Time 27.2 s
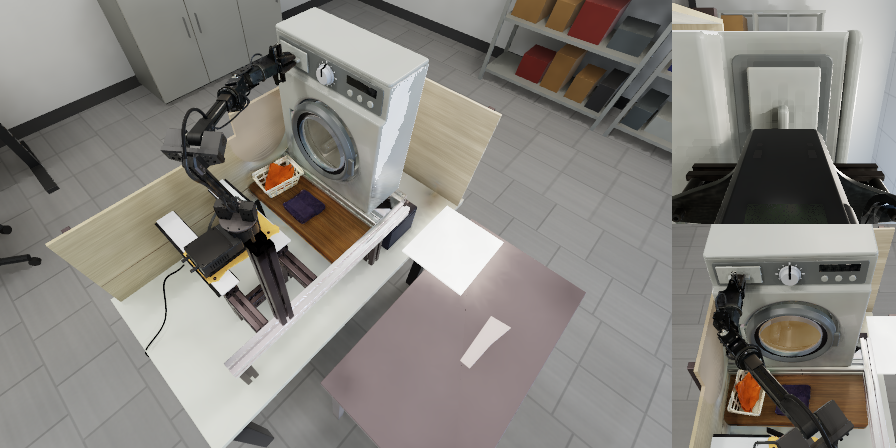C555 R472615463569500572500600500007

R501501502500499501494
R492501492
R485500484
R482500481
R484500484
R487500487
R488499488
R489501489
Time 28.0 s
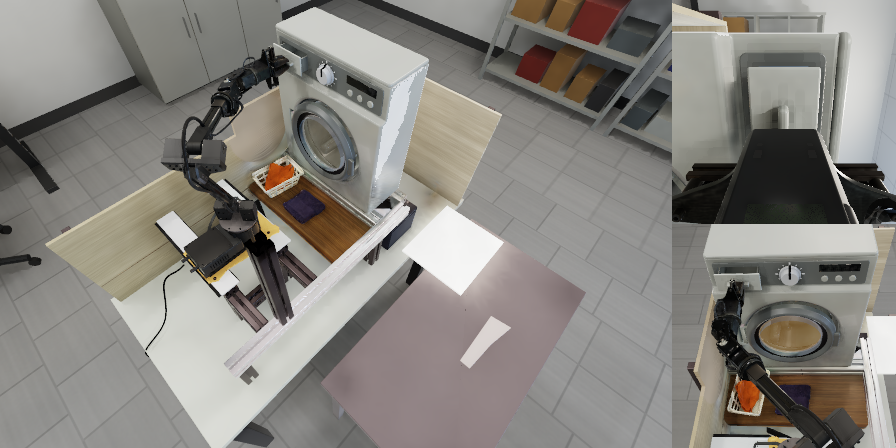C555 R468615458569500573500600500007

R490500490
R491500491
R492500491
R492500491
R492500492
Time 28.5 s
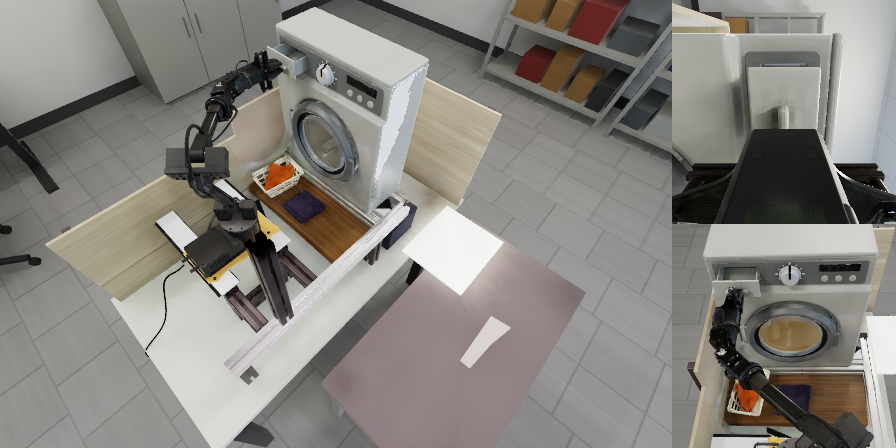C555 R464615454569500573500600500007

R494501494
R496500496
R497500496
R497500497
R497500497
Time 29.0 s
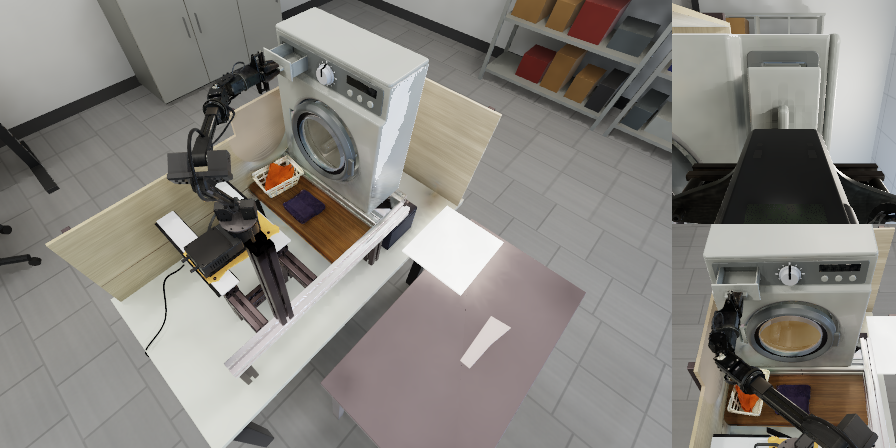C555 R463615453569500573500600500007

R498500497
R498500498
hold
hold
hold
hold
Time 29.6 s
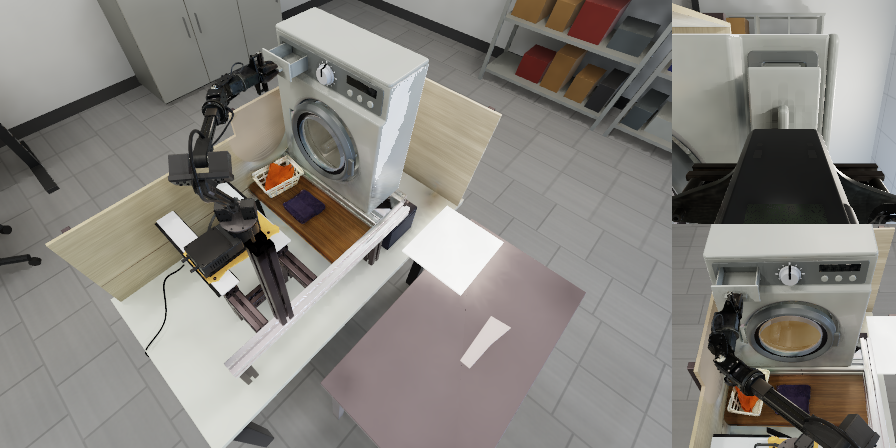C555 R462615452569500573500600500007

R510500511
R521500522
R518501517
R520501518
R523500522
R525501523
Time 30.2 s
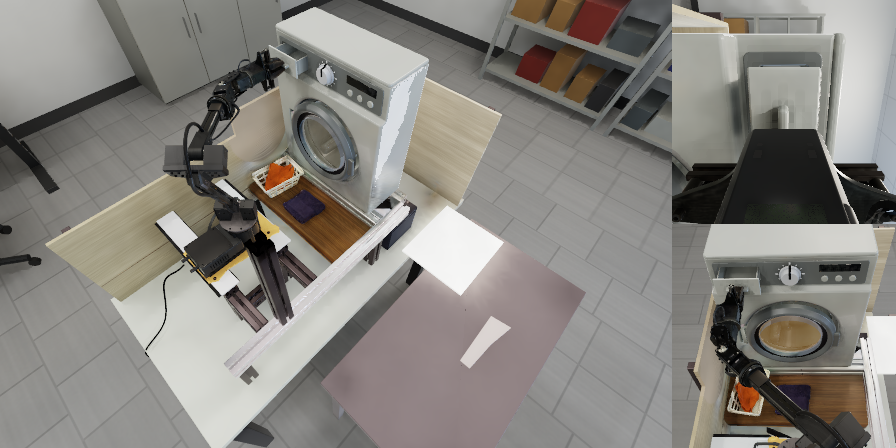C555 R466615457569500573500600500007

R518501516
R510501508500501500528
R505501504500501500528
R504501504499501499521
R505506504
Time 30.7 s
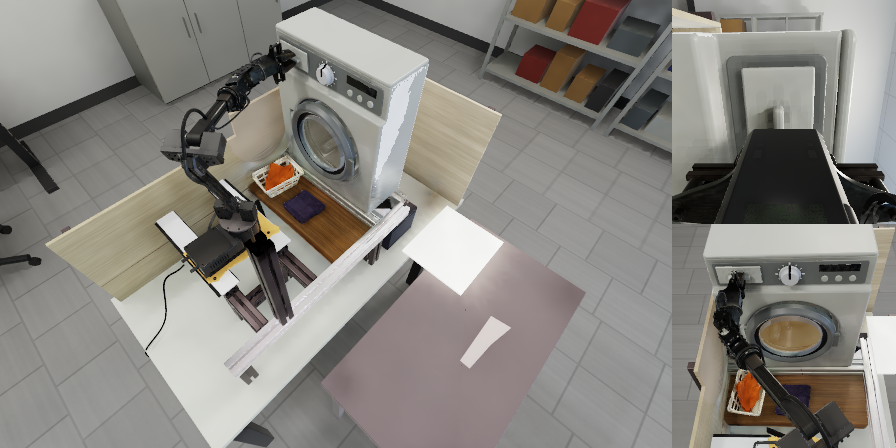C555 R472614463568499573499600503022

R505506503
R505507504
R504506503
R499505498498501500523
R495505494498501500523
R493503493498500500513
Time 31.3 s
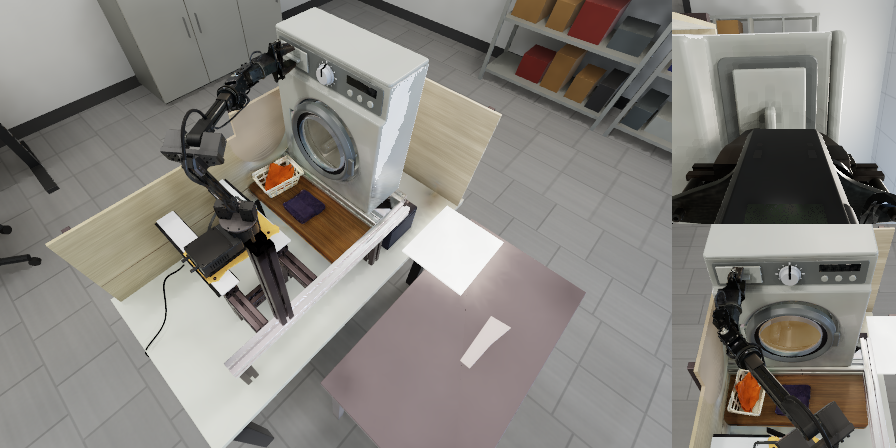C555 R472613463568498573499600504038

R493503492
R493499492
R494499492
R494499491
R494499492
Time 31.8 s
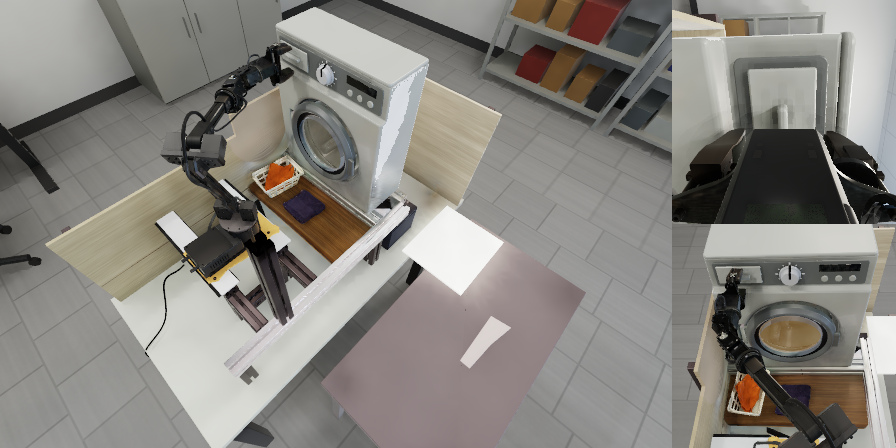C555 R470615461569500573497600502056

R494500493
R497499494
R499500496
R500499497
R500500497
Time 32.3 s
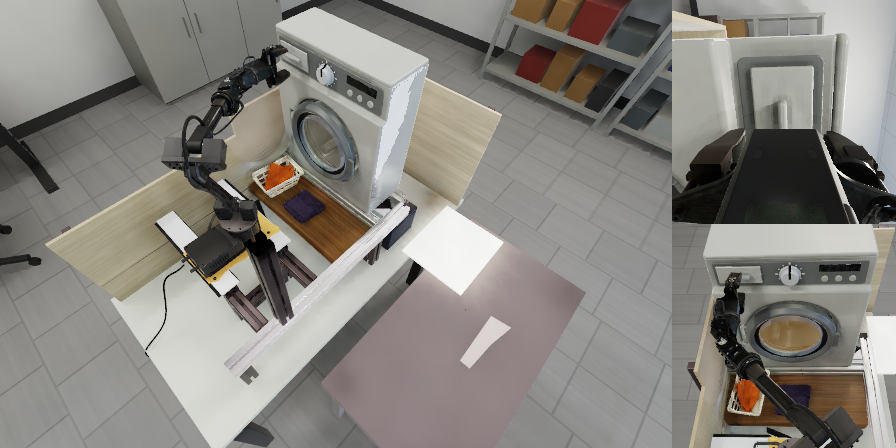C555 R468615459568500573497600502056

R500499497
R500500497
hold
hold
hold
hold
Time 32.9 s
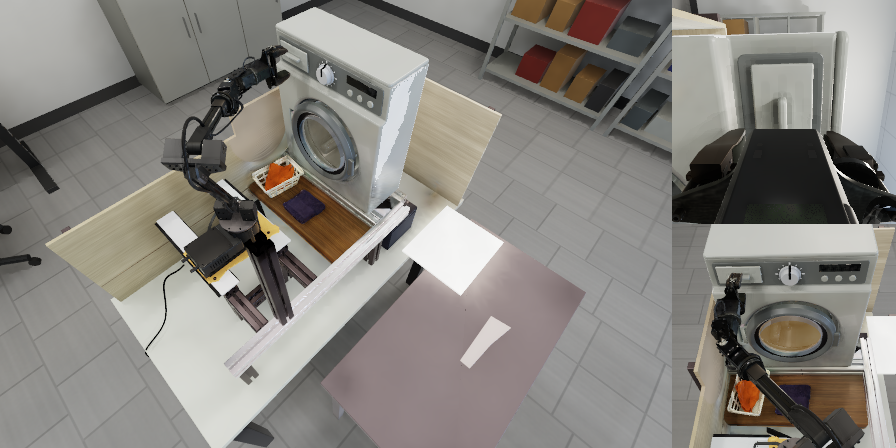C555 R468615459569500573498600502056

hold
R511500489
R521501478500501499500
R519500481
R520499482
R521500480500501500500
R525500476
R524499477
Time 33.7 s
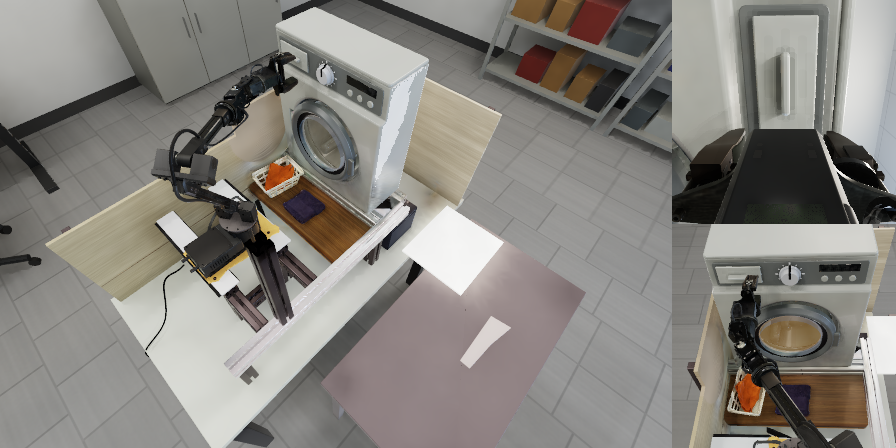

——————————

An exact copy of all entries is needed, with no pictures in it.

Time 27.2 s
C555 R472615463569500572500600500007

R501501502500499501494
R492501492
R485500484
R482500481
R484500484
R487500487
R488499488
R489501489
Time 28.0 s
C555 R468615458569500573500600500007

R490500490
R491500491
R492500491
R492500491
R492500492
Time 28.5 s
C555 R464615454569500573500600500007

R494501494
R496500496
R497500496
R497500497
R497500497
Time 29.0 s
C555 R463615453569500573500600500007

R498500497
R498500498
hold
hold
hold
hold
Time 29.6 s
C555 R462615452569500573500600500007

R510500511
R521500522
R518501517
R520501518
R523500522
R525501523
Time 30.2 s
C555 R466615457569500573500600500007

R518501516
R510501508500501500528
R505501504500501500528
R504501504499501499521
R505506504
Time 30.7 s
C555 R472614463568499573499600503022

R505506503
R505507504
R504506503
R499505498498501500523
R495505494498501500523
R493503493498500500513
Time 31.3 s
C555 R472613463568498573499600504038

R493503492
R493499492
R494499492
R494499491
R494499492
Time 31.8 s
C555 R470615461569500573497600502056

R494500493
R497499494
R499500496
R500499497
R500500497
Time 32.3 s
C555 R468615459568500573497600502056

R500499497
R500500497
hold
hold
hold
hold
Time 32.9 s
C555 R468615459569500573498600502056

hold
R511500489
R521501478500501499500
R519500481
R520499482
R521500480500501500500
R525500476
R524499477
Time 33.7 s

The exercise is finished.